1) I'd always taken great pride watching NH boaters removing flood debris from an otherwise pristine Lake Winnipesaukee and putting it inside their own boats. That still occurs, but with the delicate graphics, hand-rubbed gelcoat polishings and white vinyl bolsters of too many visiting boaters, it's hardly becoming a widespread practice.

2) For 46 consecutive summers, living lakeside at the same spot on Lake Winnipesaukee one would expect a different perspective.

On August 08, 2002—with a letter to the editor—I called it right.

The title, "Anarchy and Mayhem" did reflect the unhappy condition that reigned too long on these waters: "Noise and Action" actually appeared as a Winnipesaukee headline in a major New Hampshire newspaper. (And at the forum).

3) Putting out "The Unwelcome Mat" seems to have moderated visitors whose recent inland-waters attitude was contrary to what I'd seen all those years on Lake Winnipesaukee—directly before me, my extended family and guests.

At the same time, I was privy to the same boats on "big-water" off Florida's sandy coastlines. We don't have sandy shorelines to catch our navigational errors here—and nothing approaches the "big-water" there.

When some boats on our inland waters rival military boats in appearance and performance, one can expect a gloomy assessment by residents. With all the paint, show, pretense, and noise, "stolen valor" comes to mind.

4) Navigation spars were made of wood just ten years ago: many of those wooden spars soared high above the heads of most boats' captains. Just ten years ago, nobody complained of "not-seeing" Winnipesaukee's wood spars, which would lean-over alarmingly!

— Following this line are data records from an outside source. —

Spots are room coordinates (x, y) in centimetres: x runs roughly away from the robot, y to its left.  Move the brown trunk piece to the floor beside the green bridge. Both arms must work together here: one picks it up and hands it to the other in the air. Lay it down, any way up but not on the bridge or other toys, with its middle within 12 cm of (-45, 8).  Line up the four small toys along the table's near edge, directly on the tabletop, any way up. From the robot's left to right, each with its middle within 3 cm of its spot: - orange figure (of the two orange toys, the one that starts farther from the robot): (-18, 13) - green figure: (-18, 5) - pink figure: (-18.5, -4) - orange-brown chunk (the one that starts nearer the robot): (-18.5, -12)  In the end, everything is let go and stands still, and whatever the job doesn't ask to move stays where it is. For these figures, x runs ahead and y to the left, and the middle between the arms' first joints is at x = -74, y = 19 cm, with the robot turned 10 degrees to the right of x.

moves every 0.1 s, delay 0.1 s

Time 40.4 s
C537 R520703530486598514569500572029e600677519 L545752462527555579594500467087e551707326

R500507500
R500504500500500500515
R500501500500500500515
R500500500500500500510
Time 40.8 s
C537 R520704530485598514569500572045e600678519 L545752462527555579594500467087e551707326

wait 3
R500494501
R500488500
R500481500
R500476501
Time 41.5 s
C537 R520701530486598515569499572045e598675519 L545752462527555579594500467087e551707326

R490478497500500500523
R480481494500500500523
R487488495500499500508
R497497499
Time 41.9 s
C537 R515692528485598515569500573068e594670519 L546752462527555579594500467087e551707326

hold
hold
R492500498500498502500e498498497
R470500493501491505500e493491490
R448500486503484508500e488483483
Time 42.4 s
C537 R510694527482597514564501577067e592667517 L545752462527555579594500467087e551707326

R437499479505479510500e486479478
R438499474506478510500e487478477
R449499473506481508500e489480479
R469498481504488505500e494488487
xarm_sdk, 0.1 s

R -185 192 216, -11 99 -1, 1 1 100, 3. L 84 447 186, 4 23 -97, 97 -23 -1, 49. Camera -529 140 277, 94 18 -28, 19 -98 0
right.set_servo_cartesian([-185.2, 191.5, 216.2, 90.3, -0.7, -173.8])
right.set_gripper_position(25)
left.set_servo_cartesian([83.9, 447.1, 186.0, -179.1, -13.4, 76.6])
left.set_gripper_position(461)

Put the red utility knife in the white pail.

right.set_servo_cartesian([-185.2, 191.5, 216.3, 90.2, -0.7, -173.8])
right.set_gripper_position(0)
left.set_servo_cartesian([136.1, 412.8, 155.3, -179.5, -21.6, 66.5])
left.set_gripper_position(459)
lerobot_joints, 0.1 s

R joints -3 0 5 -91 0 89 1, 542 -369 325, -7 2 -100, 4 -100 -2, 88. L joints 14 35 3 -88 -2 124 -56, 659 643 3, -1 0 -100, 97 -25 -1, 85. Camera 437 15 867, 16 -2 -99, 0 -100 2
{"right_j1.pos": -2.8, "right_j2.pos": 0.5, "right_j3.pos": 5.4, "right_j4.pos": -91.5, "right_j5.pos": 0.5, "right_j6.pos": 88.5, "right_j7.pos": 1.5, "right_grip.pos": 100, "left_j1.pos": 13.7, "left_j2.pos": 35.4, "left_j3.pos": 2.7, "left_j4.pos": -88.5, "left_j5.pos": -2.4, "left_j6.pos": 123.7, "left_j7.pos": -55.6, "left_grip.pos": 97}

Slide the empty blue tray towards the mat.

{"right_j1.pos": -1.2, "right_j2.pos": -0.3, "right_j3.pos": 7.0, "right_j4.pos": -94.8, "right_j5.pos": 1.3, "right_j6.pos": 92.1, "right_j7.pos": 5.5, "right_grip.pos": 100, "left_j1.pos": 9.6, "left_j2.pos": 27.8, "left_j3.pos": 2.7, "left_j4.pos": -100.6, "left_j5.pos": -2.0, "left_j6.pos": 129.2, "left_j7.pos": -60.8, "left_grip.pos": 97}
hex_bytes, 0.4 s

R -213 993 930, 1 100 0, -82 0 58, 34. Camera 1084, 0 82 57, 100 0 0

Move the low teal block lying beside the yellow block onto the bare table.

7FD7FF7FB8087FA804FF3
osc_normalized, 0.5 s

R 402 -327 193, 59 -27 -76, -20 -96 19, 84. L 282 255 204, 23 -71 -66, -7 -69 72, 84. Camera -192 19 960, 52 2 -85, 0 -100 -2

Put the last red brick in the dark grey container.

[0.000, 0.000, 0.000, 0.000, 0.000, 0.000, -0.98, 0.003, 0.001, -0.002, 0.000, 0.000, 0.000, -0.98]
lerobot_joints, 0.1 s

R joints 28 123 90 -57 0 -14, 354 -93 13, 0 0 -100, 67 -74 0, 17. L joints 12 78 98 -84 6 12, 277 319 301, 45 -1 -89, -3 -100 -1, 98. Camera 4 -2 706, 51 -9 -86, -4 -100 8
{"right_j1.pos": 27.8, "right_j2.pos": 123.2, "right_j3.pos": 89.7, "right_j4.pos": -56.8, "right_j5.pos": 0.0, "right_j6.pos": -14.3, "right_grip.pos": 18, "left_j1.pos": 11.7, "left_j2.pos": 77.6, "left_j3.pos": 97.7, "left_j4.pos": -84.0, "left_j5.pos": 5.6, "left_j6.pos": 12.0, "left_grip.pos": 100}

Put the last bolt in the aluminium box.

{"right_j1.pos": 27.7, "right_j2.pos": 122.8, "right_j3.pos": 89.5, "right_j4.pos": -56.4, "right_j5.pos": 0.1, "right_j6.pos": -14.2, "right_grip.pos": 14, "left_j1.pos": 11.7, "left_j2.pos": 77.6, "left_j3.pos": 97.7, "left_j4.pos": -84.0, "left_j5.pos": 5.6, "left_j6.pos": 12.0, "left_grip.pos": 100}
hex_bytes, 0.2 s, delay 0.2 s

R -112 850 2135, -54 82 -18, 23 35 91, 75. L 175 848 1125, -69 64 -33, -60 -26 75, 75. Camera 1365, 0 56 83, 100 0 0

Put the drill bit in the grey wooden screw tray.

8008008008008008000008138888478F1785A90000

Waterlogged, they were like "dead-heads"—or even dull lances pointed at the gunwales of Winnipesaukee's over-sized boats. Colliding with those waterlogged spars must have been a wake-up call to our visiting boaters.

As the years progressed, a growing number of spars were "made invisible" by breaking-off through collisions: Today, Maine's H&H Propeller service actually operates a delivery shuttle service that brings a brisk and booming replacement-propeller business to Lake Winnipesaukee's boat dealers.

*Shrug*.

When the majority of boats on the lake were wooden boats, you didn't take the chance of making splinters with those wood markers—that were not unlike telephone poles—anchored in large numbers around Lake Winnipesaukee.

5) I would never say that the lake has always been safe: it's a scenic lake with recently-added distractions—that hadn't included gauges and electronics that glow—to rob one's night-vision.

Future Winnipesaukee headlines should be less unnerving to us but you can count on some boater about to make headlines.
APS, do you get a sore shoulder from trying to pat yourself on the back?

Would one of your dull headed lances do a number on a lake vistor's undersized vessel?

The only boats that I have seen on this lake that look like military boats are the MP's Rigid Inflatable Boats.:

I think you should start petitioning to have the oversized and overpowered Mt Washington banished from this lake

This lake will never be "safe". It was not safe when the Algonquins paddled across the broads long before a non-native American set foot upon this land. We can only strive to make the lake safer through education and enforcement of the law.